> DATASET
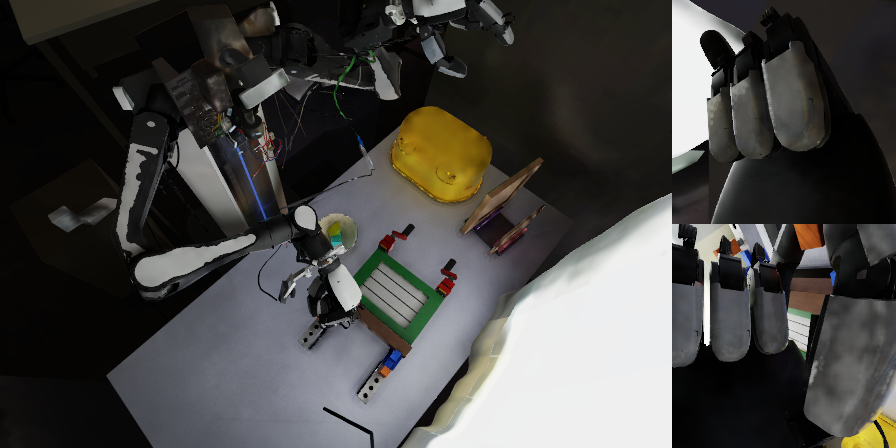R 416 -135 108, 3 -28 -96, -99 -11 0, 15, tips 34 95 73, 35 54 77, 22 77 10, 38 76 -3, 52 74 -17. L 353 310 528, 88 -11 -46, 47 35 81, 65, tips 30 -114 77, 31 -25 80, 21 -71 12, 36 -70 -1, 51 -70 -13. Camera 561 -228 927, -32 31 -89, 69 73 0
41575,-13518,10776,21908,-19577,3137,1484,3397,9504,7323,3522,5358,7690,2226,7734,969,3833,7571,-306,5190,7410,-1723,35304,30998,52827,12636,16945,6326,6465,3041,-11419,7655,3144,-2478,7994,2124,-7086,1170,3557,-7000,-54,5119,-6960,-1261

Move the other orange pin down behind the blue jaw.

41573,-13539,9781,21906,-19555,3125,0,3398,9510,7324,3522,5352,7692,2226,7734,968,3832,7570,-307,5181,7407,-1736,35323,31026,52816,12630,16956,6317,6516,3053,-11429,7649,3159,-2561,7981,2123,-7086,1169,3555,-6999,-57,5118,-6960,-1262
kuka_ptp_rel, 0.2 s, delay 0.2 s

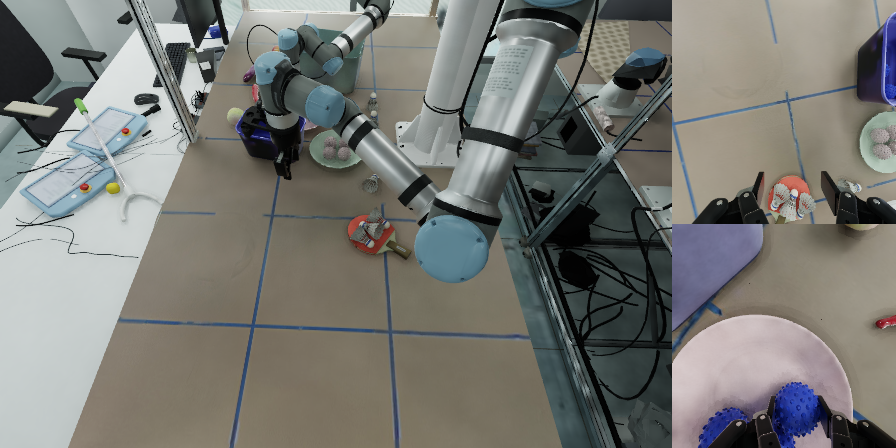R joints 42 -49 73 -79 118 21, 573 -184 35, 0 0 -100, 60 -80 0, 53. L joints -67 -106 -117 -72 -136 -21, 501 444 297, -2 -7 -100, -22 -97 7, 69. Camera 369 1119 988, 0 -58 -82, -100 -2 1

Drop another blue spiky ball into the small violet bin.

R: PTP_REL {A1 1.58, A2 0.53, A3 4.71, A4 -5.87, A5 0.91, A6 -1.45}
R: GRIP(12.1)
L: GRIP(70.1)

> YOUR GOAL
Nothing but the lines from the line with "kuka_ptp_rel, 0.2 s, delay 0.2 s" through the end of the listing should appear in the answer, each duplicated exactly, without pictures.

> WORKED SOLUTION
kuka_ptp_rel, 0.2 s, delay 0.2 s

R joints 42 -49 73 -79 118 21, 573 -184 35, 0 0 -100, 60 -80 0, 53. L joints -67 -106 -117 -72 -136 -21, 501 444 297, -2 -7 -100, -22 -97 7, 69. Camera 369 1119 988, 0 -58 -82, -100 -2 1

Drop another blue spiky ball into the small violet bin.

R: PTP_REL {A1 1.58, A2 0.53, A3 4.71, A4 -5.87, A5 0.91, A6 -1.45}
R: GRIP(12.1)
L: GRIP(70.1)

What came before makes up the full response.